Background: The risk of cancer from antihypertensive drugs has been much debated, with a recent analysis showing increased risk with angiotensin-receptor blockers (ARBs). We assessed the association between antihypertensive drugs and cancer risk in a comprehensive analysis of data from randomised clinical trials.
Methods: We undertook traditional direct comparison meta-analyses, multiple comparisons (network) meta-analyses, and trial sequential analyses. We searched PubMed, Embase, and the Cochrane Central Register of Controlled Trials from 1950, to August, 2010, for randomised clinical trials of antihypertensive therapy (ARBs, angiotensin-converting-enzyme inhibitors [ACEi], β blockers, calcium-channel blockers [CCBs], or diuretics) with follow-up of at least 1 year. Our primary outcomes were cancer and cancer-related deaths.

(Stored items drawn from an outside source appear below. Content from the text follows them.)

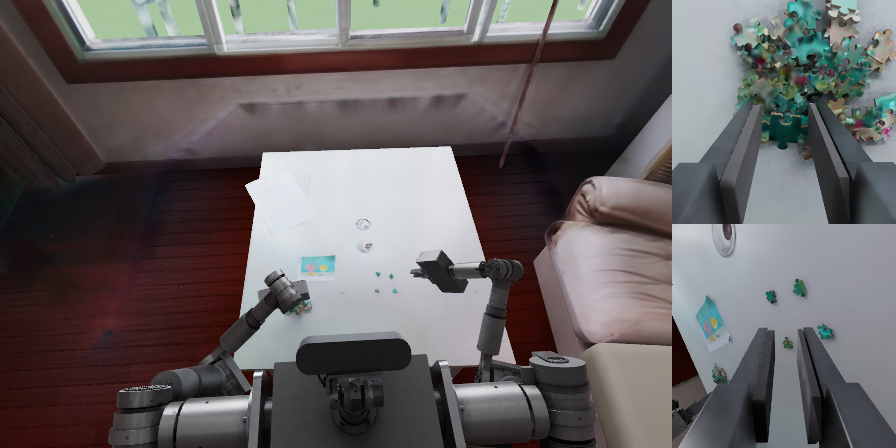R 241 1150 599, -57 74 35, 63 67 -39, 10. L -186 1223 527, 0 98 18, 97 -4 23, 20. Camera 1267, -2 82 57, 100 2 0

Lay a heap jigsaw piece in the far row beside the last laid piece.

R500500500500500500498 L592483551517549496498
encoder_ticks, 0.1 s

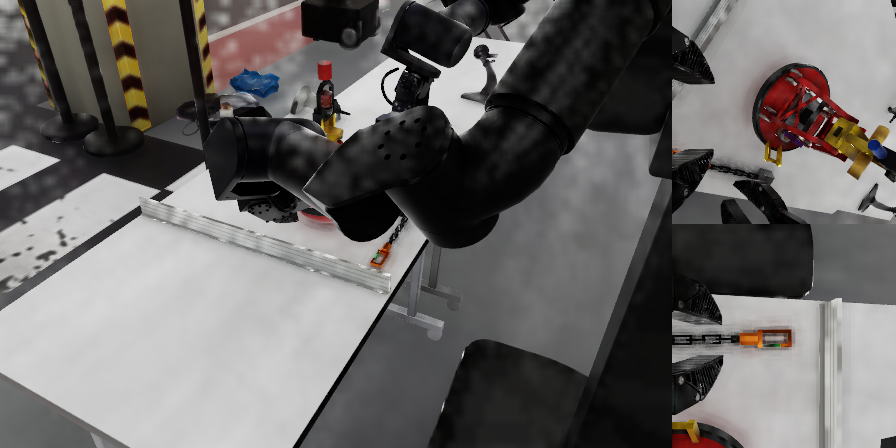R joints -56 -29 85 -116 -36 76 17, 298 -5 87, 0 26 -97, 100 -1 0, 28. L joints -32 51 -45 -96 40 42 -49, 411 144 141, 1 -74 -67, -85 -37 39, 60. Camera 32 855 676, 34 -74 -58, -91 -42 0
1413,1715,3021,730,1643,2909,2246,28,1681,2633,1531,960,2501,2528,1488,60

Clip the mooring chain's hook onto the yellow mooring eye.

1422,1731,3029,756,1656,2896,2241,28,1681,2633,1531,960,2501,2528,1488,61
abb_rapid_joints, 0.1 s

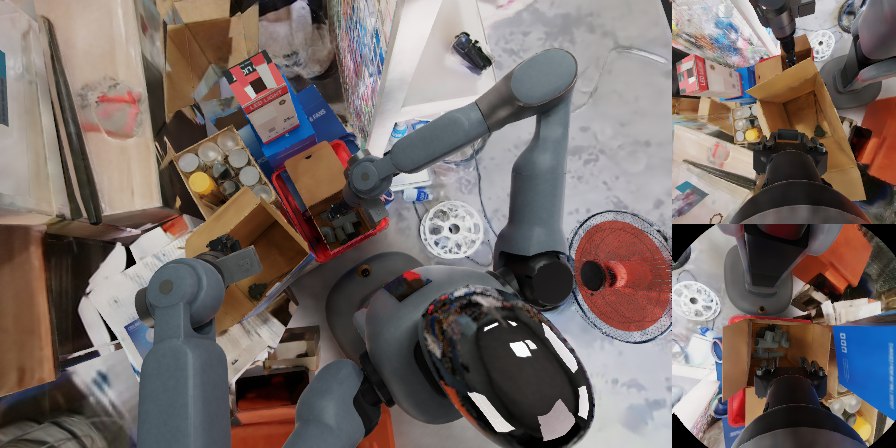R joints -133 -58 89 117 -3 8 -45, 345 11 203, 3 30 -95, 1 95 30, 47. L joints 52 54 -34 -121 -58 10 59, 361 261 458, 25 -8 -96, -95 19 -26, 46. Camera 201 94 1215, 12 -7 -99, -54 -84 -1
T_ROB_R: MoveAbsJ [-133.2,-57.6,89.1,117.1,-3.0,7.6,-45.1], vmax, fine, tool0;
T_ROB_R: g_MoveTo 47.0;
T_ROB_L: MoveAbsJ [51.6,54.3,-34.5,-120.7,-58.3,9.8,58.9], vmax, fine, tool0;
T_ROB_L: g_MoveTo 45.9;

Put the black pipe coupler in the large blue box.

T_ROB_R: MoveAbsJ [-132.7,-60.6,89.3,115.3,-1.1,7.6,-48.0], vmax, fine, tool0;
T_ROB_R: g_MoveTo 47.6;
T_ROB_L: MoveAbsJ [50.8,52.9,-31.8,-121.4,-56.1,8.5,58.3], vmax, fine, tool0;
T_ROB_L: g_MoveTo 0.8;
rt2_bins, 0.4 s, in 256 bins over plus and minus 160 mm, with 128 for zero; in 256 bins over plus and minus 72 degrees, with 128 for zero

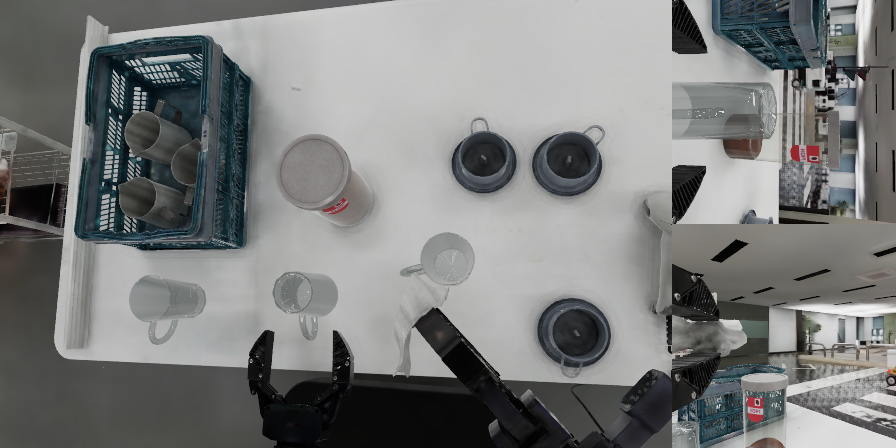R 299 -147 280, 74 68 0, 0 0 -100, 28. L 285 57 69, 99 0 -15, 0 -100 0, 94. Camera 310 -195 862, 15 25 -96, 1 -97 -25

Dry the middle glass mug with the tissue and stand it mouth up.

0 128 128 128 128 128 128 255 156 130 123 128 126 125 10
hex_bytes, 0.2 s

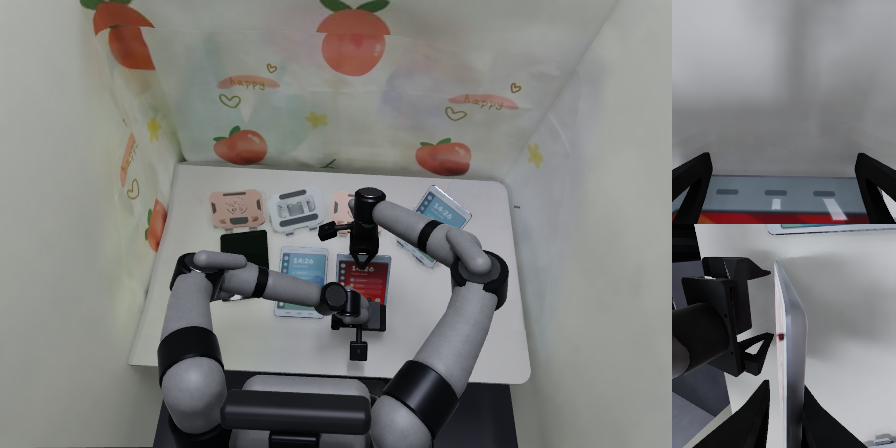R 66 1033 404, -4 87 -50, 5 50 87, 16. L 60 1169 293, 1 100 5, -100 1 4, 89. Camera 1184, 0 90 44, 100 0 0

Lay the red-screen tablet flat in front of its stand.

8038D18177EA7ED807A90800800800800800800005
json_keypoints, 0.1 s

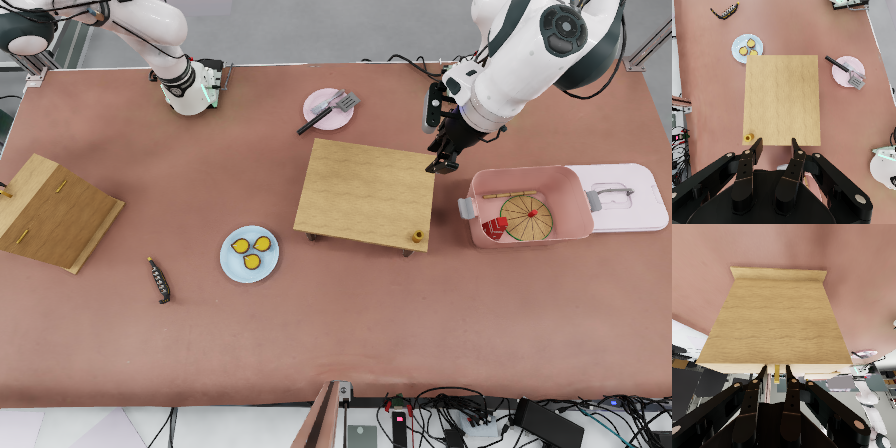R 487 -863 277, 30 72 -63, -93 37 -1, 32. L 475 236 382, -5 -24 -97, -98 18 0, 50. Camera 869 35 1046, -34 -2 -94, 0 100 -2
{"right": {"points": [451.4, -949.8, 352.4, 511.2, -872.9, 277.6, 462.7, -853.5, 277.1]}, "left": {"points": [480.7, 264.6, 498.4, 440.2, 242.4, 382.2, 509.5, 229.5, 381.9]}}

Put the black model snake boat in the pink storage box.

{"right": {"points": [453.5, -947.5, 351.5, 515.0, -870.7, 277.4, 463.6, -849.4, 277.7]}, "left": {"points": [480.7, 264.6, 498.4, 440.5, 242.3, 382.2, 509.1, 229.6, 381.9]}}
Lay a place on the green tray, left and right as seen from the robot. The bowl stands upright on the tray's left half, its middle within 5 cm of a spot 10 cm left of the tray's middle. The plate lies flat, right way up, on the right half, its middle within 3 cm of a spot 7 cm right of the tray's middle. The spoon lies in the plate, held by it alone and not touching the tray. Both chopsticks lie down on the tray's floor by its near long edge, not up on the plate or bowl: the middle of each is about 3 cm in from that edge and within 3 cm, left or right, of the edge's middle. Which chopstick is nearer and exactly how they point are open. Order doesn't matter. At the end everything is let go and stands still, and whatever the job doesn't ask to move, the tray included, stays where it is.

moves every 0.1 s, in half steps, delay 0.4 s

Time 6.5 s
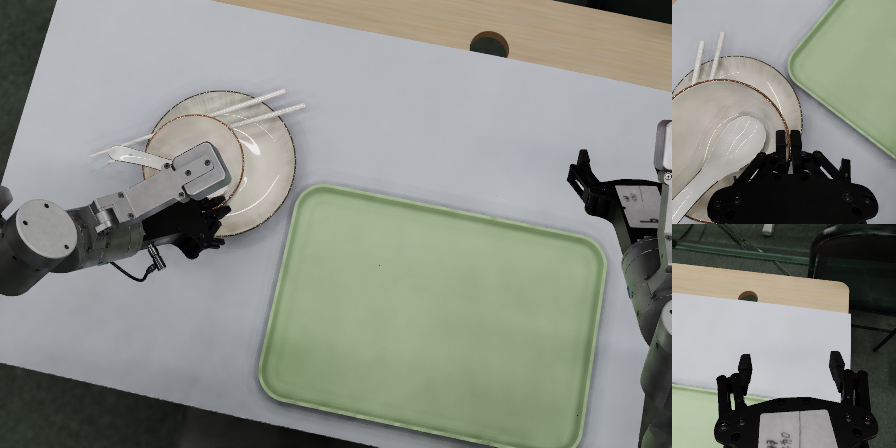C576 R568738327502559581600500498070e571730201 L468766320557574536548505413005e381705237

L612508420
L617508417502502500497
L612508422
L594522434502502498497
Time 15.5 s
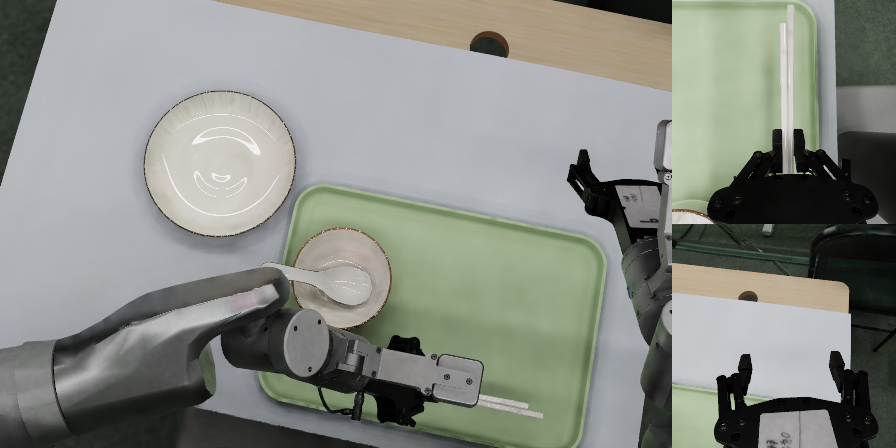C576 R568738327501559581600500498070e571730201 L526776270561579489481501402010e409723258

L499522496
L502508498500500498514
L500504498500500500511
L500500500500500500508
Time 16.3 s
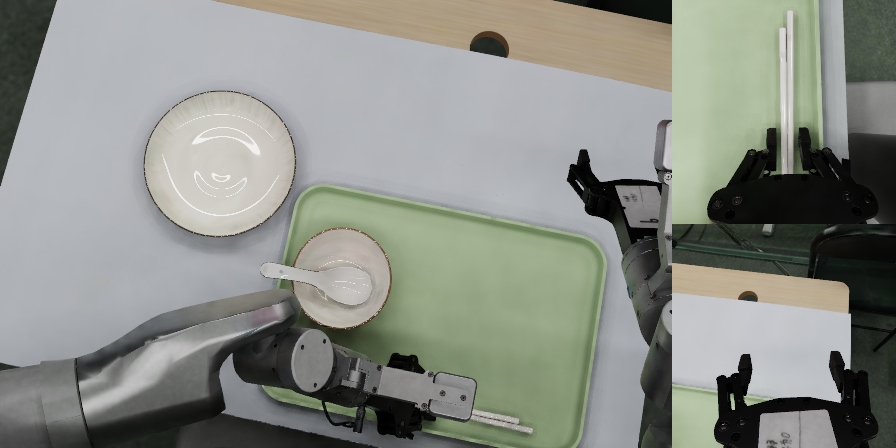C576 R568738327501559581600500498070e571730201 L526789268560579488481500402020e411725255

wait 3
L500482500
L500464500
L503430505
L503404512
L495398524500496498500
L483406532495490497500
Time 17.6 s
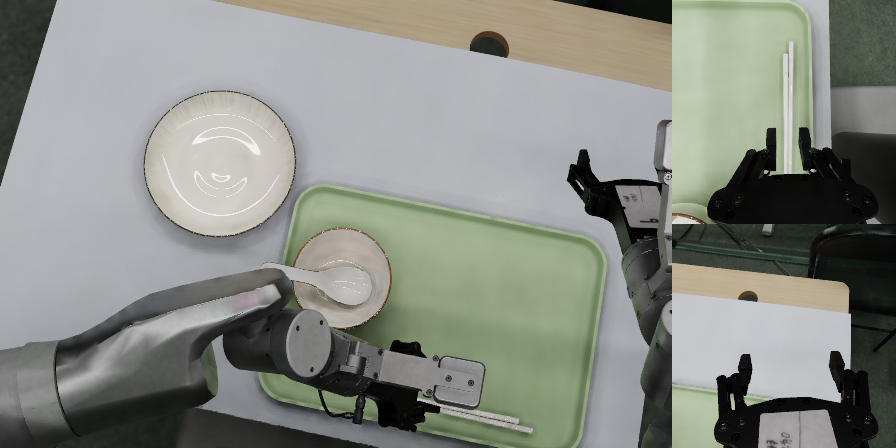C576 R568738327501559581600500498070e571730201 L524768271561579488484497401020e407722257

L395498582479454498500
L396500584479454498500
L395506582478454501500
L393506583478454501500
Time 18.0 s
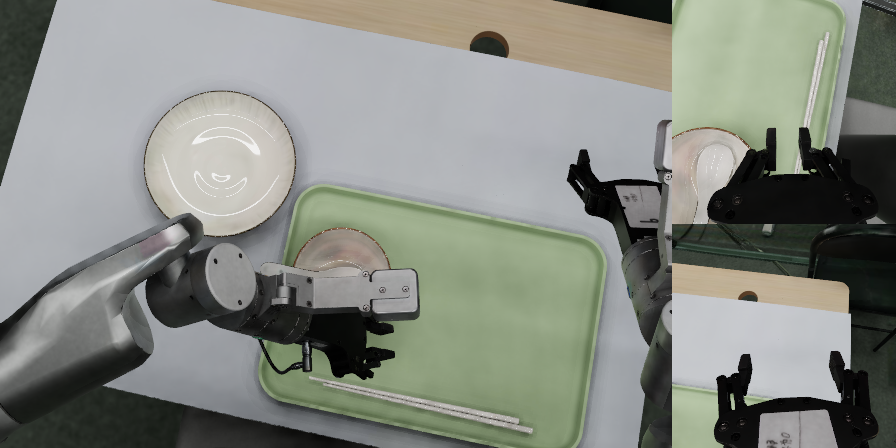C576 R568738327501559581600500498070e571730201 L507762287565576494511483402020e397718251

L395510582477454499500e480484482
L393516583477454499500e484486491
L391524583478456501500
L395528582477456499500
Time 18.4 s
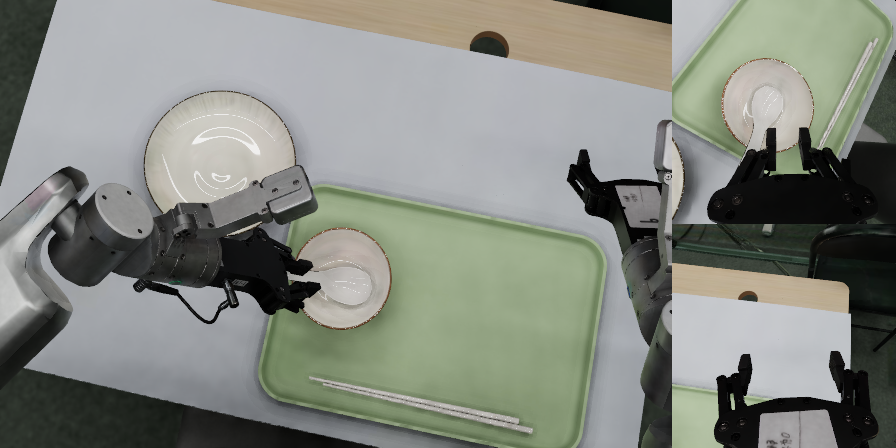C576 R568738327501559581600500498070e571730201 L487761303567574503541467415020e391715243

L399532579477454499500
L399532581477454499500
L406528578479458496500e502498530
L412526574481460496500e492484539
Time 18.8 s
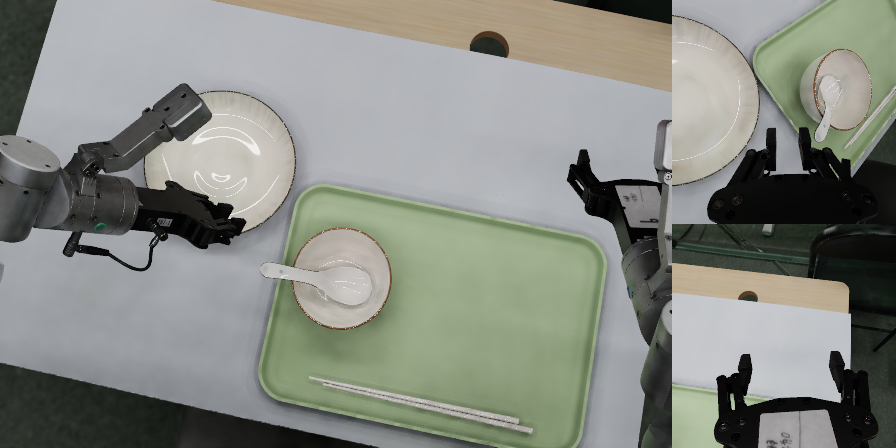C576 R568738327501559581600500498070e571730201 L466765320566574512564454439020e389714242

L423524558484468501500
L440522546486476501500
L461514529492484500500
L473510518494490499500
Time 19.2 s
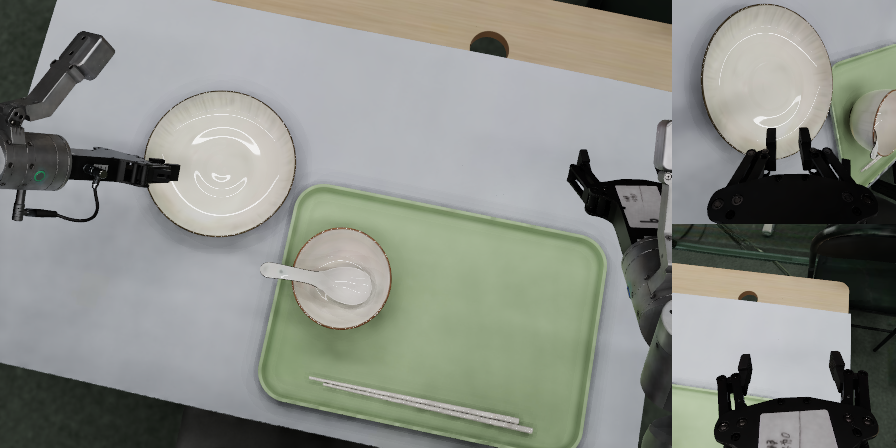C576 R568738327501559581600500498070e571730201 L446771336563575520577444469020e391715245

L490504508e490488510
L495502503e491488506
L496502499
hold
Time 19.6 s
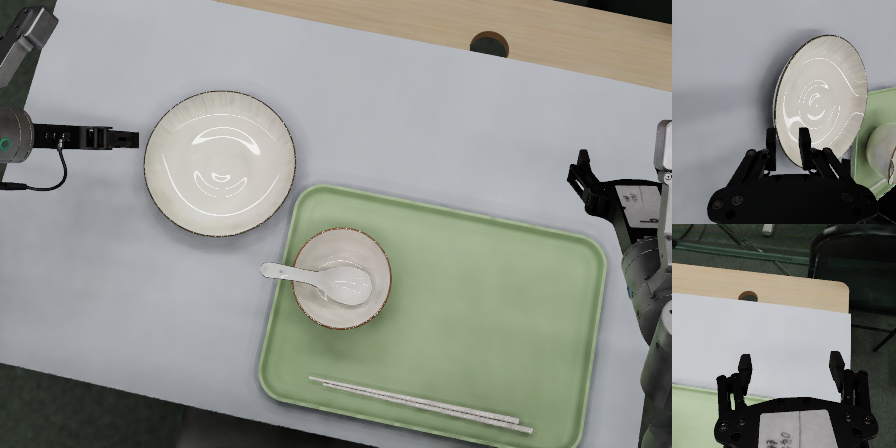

Findings: We identified 70 randomised controlled trials (148 comparator groups) with 324,168 participants. In the network meta-analysis (fixed-effect model), we recorded no difference in the risk of cancer with ARBs (proportion with cancer 2·04%; odds ratio 1·01, 95% CI 0·93-1·09), ACEi (2·03%; 1·00, 0·92-1·09), β blockers (1·97%; 0·97, 0·88-1·07), CCBs (2·11%; 1·05, 0·96-1·13), diuretics (2·02%; 1·00, 0·90-1·11), or other controls (1·95%, 0·97, 0·74-1·24) versus placebo (2·02%). There was an increased risk with the combination of ACEi plus ARBs (2·30%, 1·14, 1·02-1·28); however, this risk was not apparent in the random-effects model (odds ratio 1·15, 95% CI 0·92-1·38). No differences were detected in cancer-related mortality for ARBs (death rate 1·33%; odds ratio 1·00, 95% CI 0·87-1·15), ACEi (1·25%; 0·95, 0·81-1·10), β blockers (1·23%; 0·93, 0·80-1·08), CCBs (1·27%; 0·96, 0·82-1·11), diuretics (1·30%; 0·98, 0·84-1·13), other controls (1·43%; 1·08, 0·78-1·46), and ACEi plus ARBs (1·45%; 1·10, 0·90-1·32). In direct comparison meta-analyses, similar results were recorded for all antihypertensive classes, except for an increased risk of cancer with ACEi and ARB combination (OR 1·14, 95% CI 1·04-1·24; p=0·004) and with CCBs (1·06, 1·01-1·12; p=0·02). However, we noted no significant differences in cancer-related mortality. On the basis of trial sequential analysis, our results suggest no evidence of even a 5-10% relative risk (RR) increase of cancer and cancer-related deaths with any individual class of antihypertensive drugs studied. However, for the ACEi and ARB combination, the cumulative Z curve crossed the trial sequential monitoring boundary, suggesting firm evidence for at least a 10% RR increase in cancer risk.
Interpretation: Our analysis refutes a 5·0-10·0% relative increase in the risk of cancer or cancer-related death with the use of ARBs, ACEi, β blockers, diuretics, and CCBs. However, increased risk of cancer with the combination of ACEi and ARBs cannot be ruled out.